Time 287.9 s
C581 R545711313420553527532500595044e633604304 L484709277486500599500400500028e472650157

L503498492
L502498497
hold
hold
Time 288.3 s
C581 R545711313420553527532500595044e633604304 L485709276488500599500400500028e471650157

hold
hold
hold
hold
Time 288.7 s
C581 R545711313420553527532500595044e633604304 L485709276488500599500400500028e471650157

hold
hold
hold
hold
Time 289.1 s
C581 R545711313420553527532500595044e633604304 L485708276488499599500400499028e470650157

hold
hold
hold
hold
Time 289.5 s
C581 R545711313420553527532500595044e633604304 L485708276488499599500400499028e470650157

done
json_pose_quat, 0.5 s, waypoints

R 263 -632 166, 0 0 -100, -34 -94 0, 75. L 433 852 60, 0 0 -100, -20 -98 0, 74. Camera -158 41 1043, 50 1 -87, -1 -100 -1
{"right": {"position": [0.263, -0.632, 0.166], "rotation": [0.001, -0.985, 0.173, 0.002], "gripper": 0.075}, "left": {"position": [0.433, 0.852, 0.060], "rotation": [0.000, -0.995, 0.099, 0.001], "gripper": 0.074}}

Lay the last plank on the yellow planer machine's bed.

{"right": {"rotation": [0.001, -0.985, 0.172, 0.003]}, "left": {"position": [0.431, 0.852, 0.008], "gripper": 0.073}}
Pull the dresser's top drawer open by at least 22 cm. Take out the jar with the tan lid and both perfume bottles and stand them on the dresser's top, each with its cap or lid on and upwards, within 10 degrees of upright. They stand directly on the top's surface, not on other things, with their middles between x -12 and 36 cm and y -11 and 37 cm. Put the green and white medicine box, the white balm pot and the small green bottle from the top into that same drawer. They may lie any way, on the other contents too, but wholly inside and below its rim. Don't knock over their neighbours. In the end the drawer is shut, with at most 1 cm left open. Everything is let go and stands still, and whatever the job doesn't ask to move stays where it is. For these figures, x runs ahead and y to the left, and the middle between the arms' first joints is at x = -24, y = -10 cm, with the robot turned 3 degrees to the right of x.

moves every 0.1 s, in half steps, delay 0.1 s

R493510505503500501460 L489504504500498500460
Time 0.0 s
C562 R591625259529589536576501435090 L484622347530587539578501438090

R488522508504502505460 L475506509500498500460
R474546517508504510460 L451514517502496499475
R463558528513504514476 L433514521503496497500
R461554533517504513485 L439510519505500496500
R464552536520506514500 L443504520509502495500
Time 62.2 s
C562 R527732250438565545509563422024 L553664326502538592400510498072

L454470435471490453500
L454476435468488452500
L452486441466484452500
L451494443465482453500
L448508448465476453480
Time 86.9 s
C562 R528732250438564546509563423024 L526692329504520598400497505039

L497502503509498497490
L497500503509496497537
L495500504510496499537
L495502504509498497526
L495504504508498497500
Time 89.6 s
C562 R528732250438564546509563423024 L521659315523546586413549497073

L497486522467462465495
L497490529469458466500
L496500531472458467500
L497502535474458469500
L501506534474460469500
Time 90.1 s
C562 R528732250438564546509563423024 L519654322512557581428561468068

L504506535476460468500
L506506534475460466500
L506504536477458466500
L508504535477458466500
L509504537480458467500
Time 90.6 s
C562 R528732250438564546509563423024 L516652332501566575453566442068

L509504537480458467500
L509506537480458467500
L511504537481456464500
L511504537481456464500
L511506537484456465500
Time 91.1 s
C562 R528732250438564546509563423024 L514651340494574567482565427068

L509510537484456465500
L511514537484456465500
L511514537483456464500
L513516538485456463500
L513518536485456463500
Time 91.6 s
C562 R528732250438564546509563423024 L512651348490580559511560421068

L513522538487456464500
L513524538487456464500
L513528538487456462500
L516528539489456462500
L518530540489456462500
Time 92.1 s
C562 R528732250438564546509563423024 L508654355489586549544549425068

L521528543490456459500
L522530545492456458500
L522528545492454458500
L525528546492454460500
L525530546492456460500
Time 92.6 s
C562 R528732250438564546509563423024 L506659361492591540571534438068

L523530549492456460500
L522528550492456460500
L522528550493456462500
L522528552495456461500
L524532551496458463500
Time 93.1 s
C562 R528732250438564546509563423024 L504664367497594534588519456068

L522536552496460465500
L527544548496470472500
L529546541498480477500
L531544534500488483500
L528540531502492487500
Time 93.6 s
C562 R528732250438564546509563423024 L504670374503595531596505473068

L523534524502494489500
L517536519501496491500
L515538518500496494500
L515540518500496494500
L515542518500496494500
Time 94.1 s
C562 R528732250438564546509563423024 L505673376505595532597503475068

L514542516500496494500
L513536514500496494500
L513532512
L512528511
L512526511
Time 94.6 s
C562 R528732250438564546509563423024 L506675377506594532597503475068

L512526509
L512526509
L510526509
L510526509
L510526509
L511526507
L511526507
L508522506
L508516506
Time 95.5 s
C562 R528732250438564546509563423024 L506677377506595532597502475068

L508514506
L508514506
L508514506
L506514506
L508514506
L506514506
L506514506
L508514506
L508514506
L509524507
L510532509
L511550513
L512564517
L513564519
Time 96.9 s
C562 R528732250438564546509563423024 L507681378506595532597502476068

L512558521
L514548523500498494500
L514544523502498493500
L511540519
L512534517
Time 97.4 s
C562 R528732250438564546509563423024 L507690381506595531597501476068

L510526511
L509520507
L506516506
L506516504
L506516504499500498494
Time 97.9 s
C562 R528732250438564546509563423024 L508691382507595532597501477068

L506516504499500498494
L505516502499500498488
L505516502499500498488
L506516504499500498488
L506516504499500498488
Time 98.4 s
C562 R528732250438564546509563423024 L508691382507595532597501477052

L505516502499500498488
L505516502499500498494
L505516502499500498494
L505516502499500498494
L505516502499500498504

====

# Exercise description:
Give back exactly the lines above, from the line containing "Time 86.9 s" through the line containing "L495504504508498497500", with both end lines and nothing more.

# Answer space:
Time 86.9 s
C562 R528732250438564546509563423024 L526692329504520598400497505039

L497502503509498497490
L497500503509496497537
L495500504510496499537
L495502504509498497526
L495504504508498497500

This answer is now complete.